Your frequency version is incorrect.

{\nu_{max}} \not= {c\over\lambda_{max}}

That is because the curves for frequency and wavelength are different. In fact, using a similar derivation it can be shown that

{ \partial u \over \partial \nu}= (3-{{h\nu_{max}}\over\ kT})e^{{{h\nu_{max}}\over\ kT}}-3=0

This gives

{ \nu_{max}= {2.8kT \over\ h}}

It turns out that

{C\lambda_{max} \over\ \nu_{max}} \approx 1.76

I will go ahead and make the changes, but it would still be nice for someone to check me on this. --129.93.63.14 23:08, 9 February 2006 (UTC)

Any point is putting the frequency version in?

 f_{max} \approx 10^{11} T

--Audiovideo 13:09, 16 May 2005 (UTC)


It's said that "This equation cannot be solved in terms of elementary functions. It can be solved in terms of Lambert's Product Log function but an exact solution is not important in this derivation. One can easily find the numerical value of x"

But this derivation is horrible. Looking back at history einstein used the wien displacement law in his paper on radiation, but in no was was the wien displacement law a derivation from plancks radiation theory. This should be noted. I suck at writing or else i would.

I put a link to adiabatic invariant which reproduces Wien's original argument, and shows its connection to Einstein-Bohr-Sommerfeld quantization. Wien didn't win the nobel prize for nothing. Likebox 18:21, 11 September 2007 (UTC)

visual system and solar radiant power spectrum[edit]

The wavelength coincidence between the peak of the solar radiant power spectrum (at about 5800K) expressed in terms of unit wavelength interval, and the peak of the eye's spectral sensitivity function is just that - a coincidence or accident -- not something other as this article implies. If you express Planck's function in terms of unit frequency interval, you find the peak of that curve corresponds to a wavelength of about 880nm. If instead of power, you express Planck's function in terms of numbers of photons per second per unit wavelength interval (at 5800K), you find a wavelength peak at about 633nm. The problem is that Planck's function is a probability density function and thus doesn't transform simply with a change of units. The eye's spectral sensitivity function, however, is not a density function, so changing units is straightforward. But it is misleading to attempt to compare the two types of functions. This is a common error in the vision literature and a common problem when interpreting density functions.

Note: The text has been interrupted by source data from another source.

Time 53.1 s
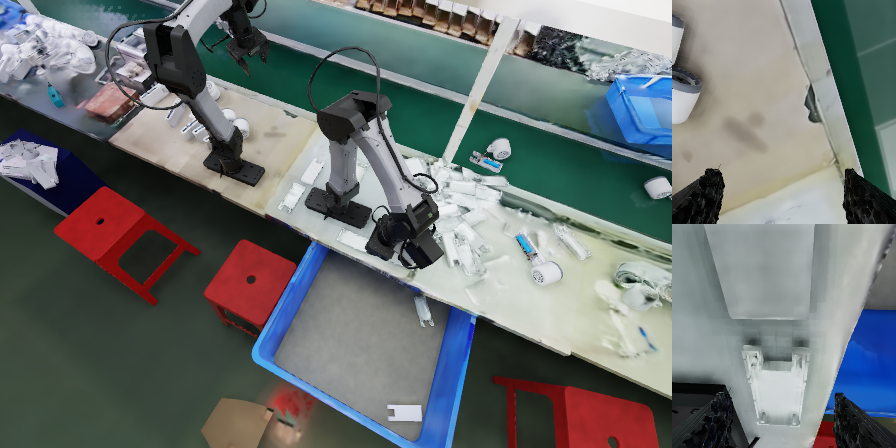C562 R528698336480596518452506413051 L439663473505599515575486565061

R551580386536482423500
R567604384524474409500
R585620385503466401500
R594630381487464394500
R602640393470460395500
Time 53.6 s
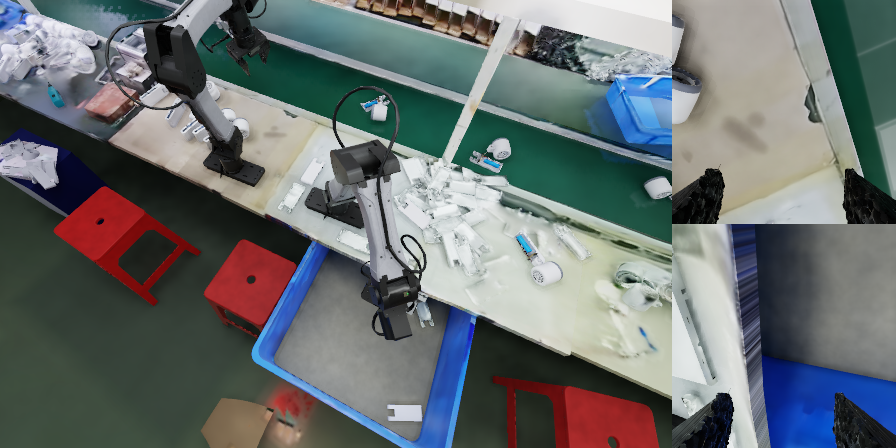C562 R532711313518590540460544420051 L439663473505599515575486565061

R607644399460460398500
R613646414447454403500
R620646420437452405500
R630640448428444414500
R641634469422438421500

Moreover, all visual systems plainly reflect several constraints at least as important as the solar spectrum: they can't be too sensitive to the infrared without being subjected to noise created by the warmth of the eye itself; they can't be too sensitive to uv because of molecular instability; and they most likely reflect their phylogenetic origins in water, which itself filters the solar spectrum.

All this is spelled out in "Some paradoxes,errors, and resolutions concerning the spectral optimization of human vision" Sofer and Lynch Amer. J. of Physics 67 (11) 1999

Apologies for all violations of protocol -- first time posting.

Greblams (talk) 08:15, 6 January 2008 (UTC)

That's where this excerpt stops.